Tuesday, March 19, 2024

Young soccer player taking game to epic heights

Grace Blankenship will climb to the summit of Mount Kilimanjaro in Tanzania in an attempt to break the Guinness World Record for the highest altitude soccer match ever played. (Photo by Helen’s Photography)

While her friends and most others her age enjoy a summer near home, 15-year-old Grace Blankenship will be in Africa playing a game of soccer on a well-known mountain and making the world aware of gender-inequity in sports that she’s just old enough to understand.

It’s all part of the Equal Playing Field movement co-founded by her aunt, Erin.

The Flower Mound High School freshman will be the youngest competitor of more than 50 from about 20 countries playing in a crater on Mount Kilimanjaro in Tanzania. The match is expected to set the Guinness Book of World Records for the highest altitude for soccer and will be filmed by a documentary team and TV crew.

“I’m kind of nervous, because I’m the youngest,” she said. “It doesn’t bother me, because these women are amazing people. They’re probably going to be some of the most inspirational women I’m going to meet in my lifetime at 15. I’m excited to go and have that kind of exposure. And, even to see them play will be such a huge blessing; and, a once in a lifetime opportunity. I’m looking forward to meeting them and seeing how soccer has affected their lives.”

Blankenship flies out June 16 to meet another aunt and grandmother in New York. From there they go to Amsterdam then to Tanzania.

On June 18, she and other participants start the five-day climb up the mountain, then take part in a full 90-minute, 11-a-side regulation game officiated by FIFA referees. They’ll be watched by an altitude specialist medical team. After the game they descend down the mountain, then enjoy a three-day safari, before returning home July 1.

In July, participants and others will host soccer clinics in their home countries to teach and encourage young girls to play; including one in Los Angeles, which Blankenship is scheduled to attend.

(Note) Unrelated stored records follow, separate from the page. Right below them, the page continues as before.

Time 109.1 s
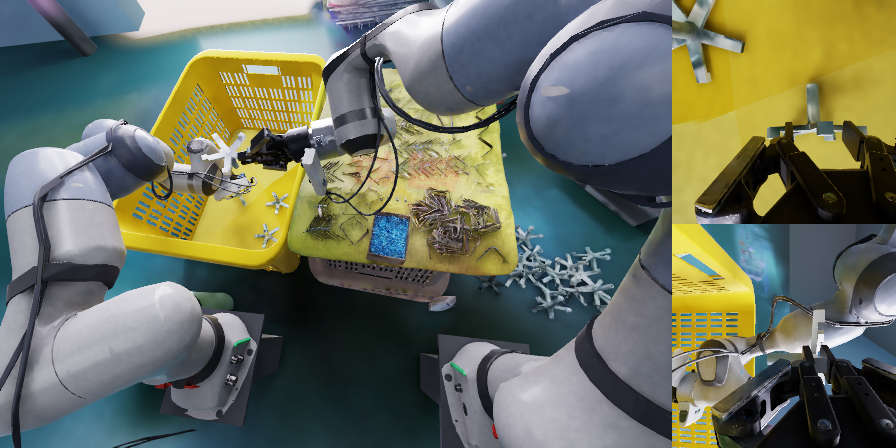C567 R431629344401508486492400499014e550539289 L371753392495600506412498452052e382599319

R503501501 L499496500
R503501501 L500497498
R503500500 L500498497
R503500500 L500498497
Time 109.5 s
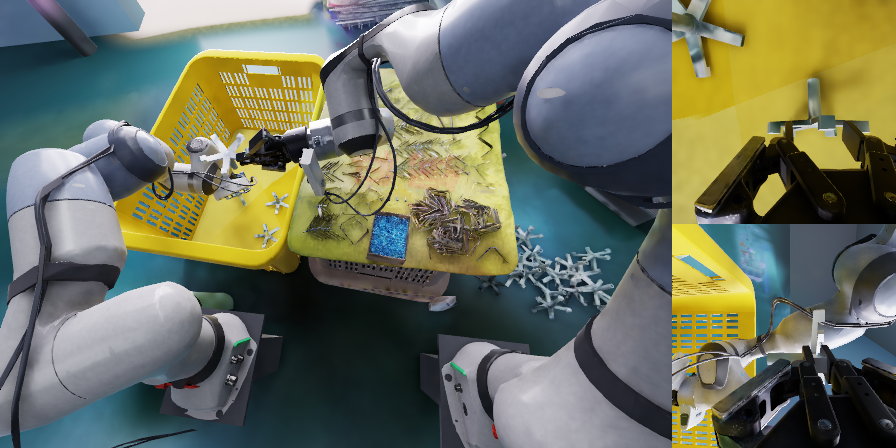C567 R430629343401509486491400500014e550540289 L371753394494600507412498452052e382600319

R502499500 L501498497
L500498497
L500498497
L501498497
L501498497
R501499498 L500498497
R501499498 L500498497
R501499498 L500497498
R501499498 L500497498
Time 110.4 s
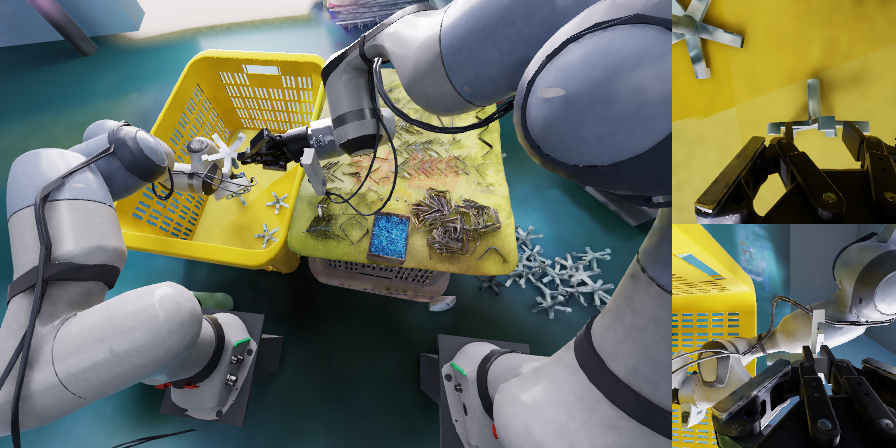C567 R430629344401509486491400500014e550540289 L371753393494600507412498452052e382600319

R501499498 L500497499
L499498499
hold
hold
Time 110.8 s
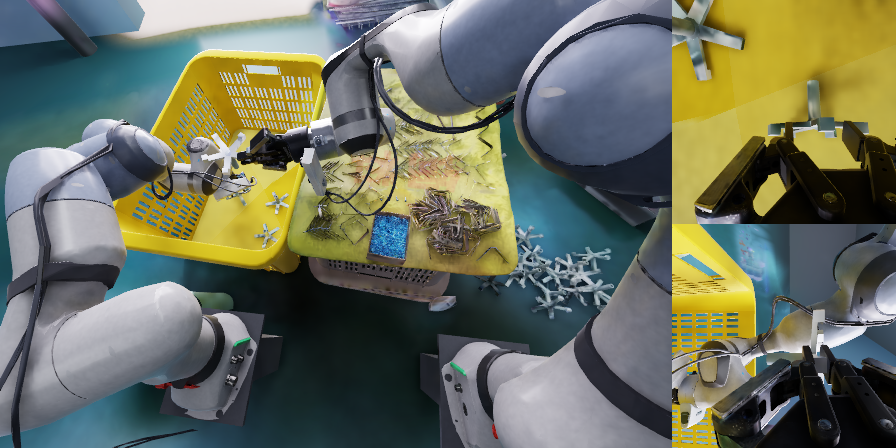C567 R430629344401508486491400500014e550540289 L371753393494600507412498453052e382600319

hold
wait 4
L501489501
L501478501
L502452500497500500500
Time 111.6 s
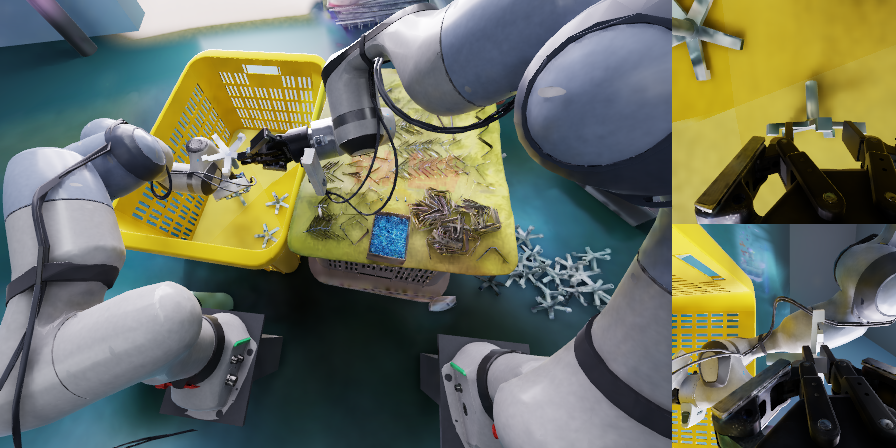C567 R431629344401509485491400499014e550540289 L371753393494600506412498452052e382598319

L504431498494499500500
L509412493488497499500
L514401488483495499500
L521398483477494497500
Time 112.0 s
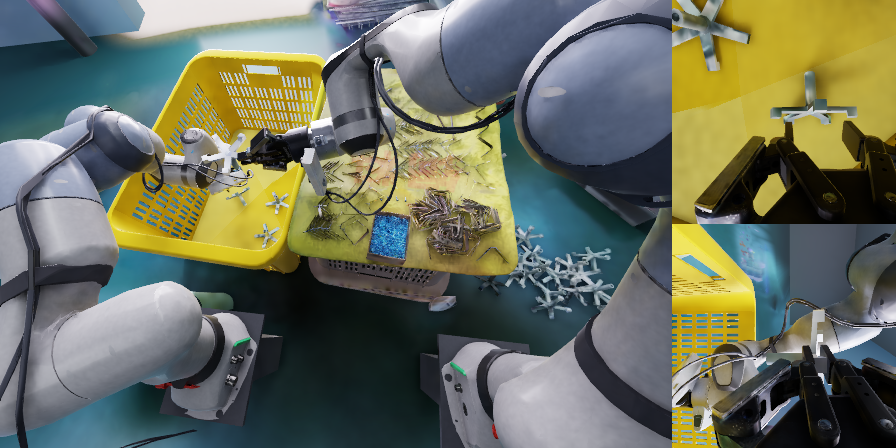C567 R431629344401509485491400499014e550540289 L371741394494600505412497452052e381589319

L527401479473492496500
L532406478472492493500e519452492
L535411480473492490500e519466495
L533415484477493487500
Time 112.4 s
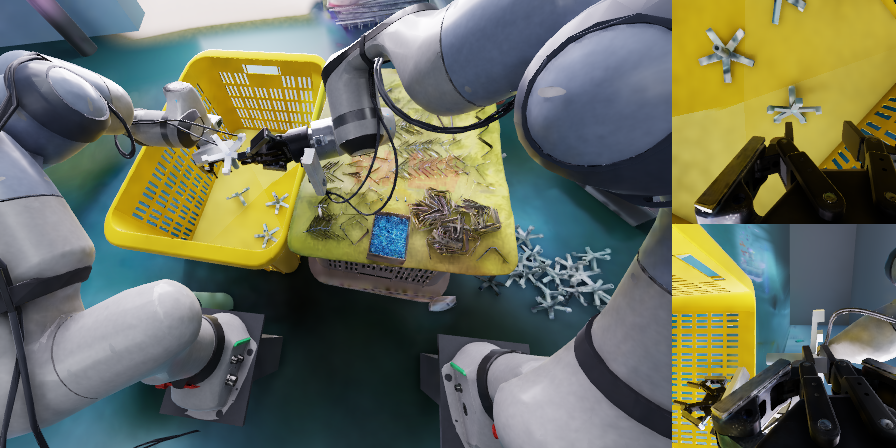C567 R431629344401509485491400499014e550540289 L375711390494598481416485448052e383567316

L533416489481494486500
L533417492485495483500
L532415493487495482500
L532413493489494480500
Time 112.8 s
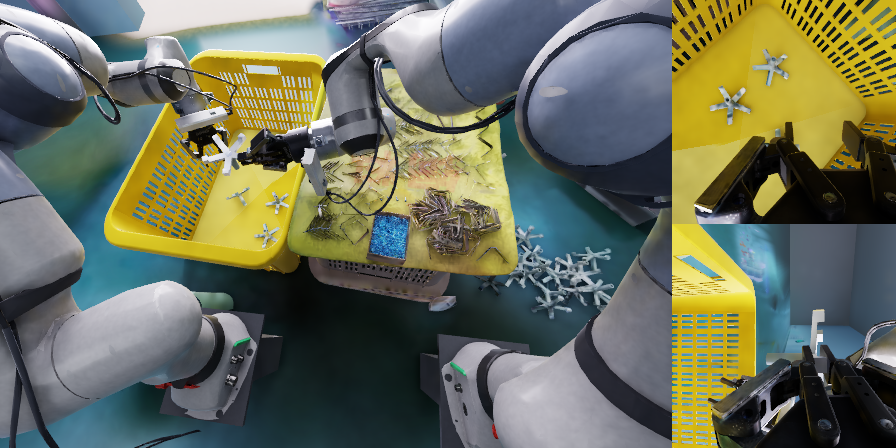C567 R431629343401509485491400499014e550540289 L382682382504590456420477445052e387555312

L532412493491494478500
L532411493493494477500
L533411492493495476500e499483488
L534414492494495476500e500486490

“I’m excited about the clinics,” she said. “The trek is kind of our big burst of letting people know we’re out there and the clinics are where the action happens. It’s hands-on in the present and joining people with our love of soccer.”

Blankenship began playing soccer at age 4 or 5, about a year or two after moving to Flower Mound from Jackson Hole, Wy., where she was born. She played on two teams in non-competitive leagues, until around age 10, then decided to move to the competitive select-level starting with the Plano Premier League.

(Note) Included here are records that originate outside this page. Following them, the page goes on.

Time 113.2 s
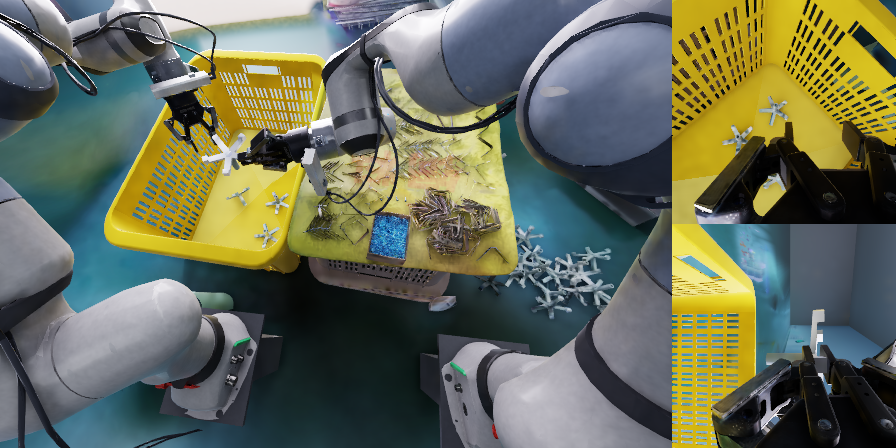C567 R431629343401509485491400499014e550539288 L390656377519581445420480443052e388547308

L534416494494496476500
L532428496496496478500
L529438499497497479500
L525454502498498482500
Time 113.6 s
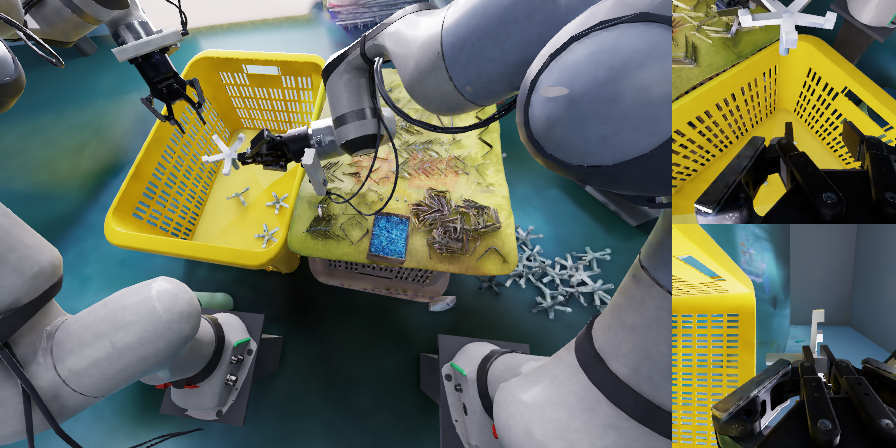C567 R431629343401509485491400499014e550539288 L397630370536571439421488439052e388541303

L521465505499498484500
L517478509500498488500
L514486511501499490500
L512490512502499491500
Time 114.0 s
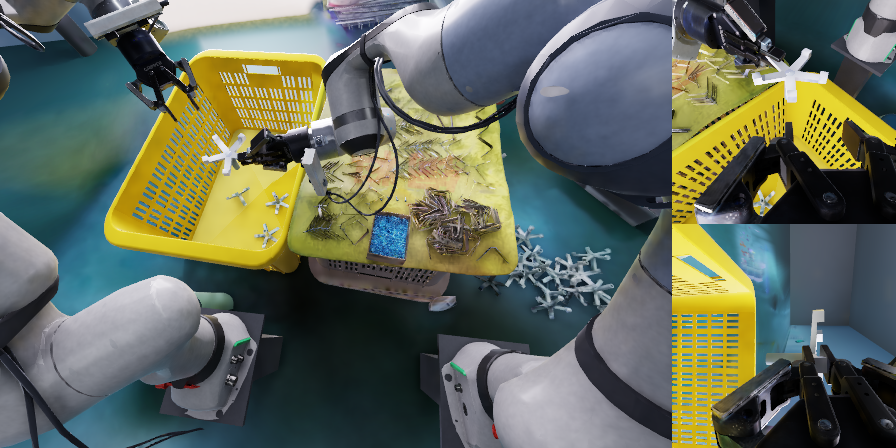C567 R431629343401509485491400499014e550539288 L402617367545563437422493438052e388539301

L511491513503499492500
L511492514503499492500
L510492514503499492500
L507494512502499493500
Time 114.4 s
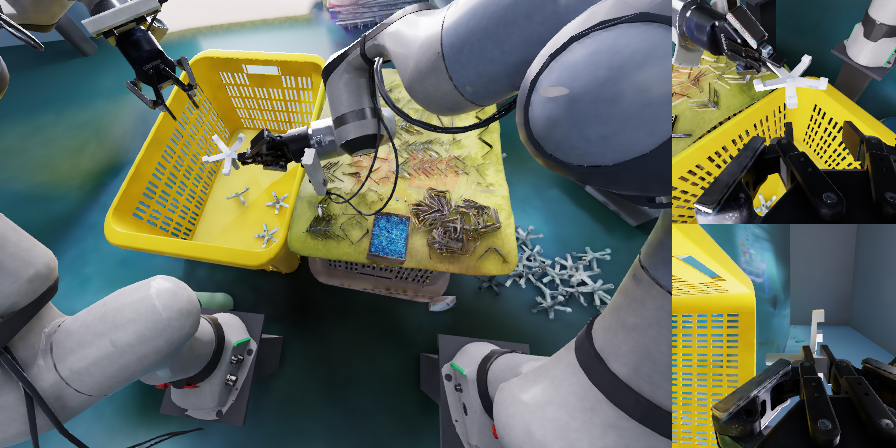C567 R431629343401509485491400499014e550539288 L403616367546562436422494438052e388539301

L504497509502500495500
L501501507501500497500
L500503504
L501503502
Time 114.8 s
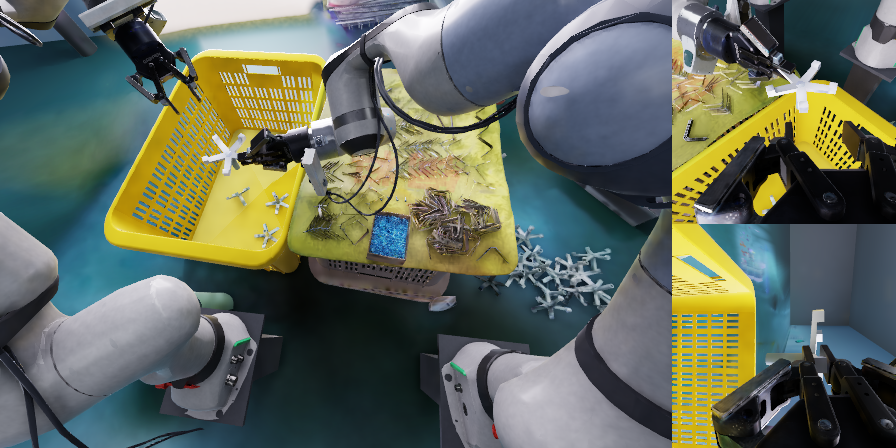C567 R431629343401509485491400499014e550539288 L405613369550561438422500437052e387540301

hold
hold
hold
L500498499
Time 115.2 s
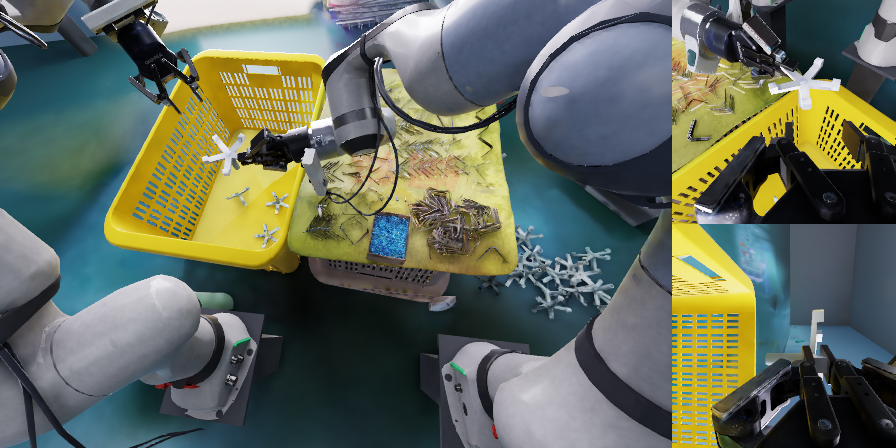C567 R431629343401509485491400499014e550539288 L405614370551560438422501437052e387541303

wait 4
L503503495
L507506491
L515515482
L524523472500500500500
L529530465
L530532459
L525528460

“That’s when I found my love for the game and decided ‘this is what I want to do,’” she said.

About a year ago, she switched to Triumph FC out of Trophy Club and Southlake and scored three goals. After being one of that team’s older girls, she’s trying out for something higher.

She usually plays center or outside defender including this year on Flower Mound’s Junior Varsity No. 1 team, which lost only two matches.

“At the beginning [of the season] I played forward,” she said. “I was up there, because I could run fast and get the breakaways. Then it started with others getting fast, too, and I could catch up. I got put back and I’ve been there ever since.”

Like her niece, Erin Blankenship has been involved in soccer for most of her life. She played in college at Trinity University and professionally overseas. She now works in Jordan for a non-profit organization that helps educate the military on how to deal with the culture after being previously based in Afghanistan.

More than a year ago, she and friend Laura Youngson came up with the [event] idea and pitched it to sponsors and others, including Grace.

Blankenship said her aunt told her about the event in the summer of 2016.

“When she first told me the idea I was kind of astonished, because I didn’t really think anything of it at first because I didn’t understand it,” she said. “As the months went on and she kept reintroducing things, I thought ‘wow, this could be a really big thing.’ I started believing in the cause more and realizing how many people it could affect. I realized the seriousness of it and from there tried everything I could to make it happen.”

The Equal Playing Field movement will use the game as a way to bring awareness to the gender inequities worldwide, especially in sports.

“Women have fewer opportunities to play sports, get paid less when they do and don’t get the same coverage or respect in the media,” Youngson said on the event’s website. “I don’t want to be having this same discussion with my future children.”

“This is the very beginning of a very long education for people on acceptance and breaking boundaries,” said Blankenship’s mom, Dawn.

With all the more experienced women playing, Blankenship will be happy to get a few minutes on the field in Africa. To make the trip happen, she has had to raise about $7,000. She’s done so by contacting friends and family and executed plenty of social media outreach.

She also has a GoFundMe account at: www.Gofundme.com/climbing-mtkilimanjaro, where donations are still being accepted.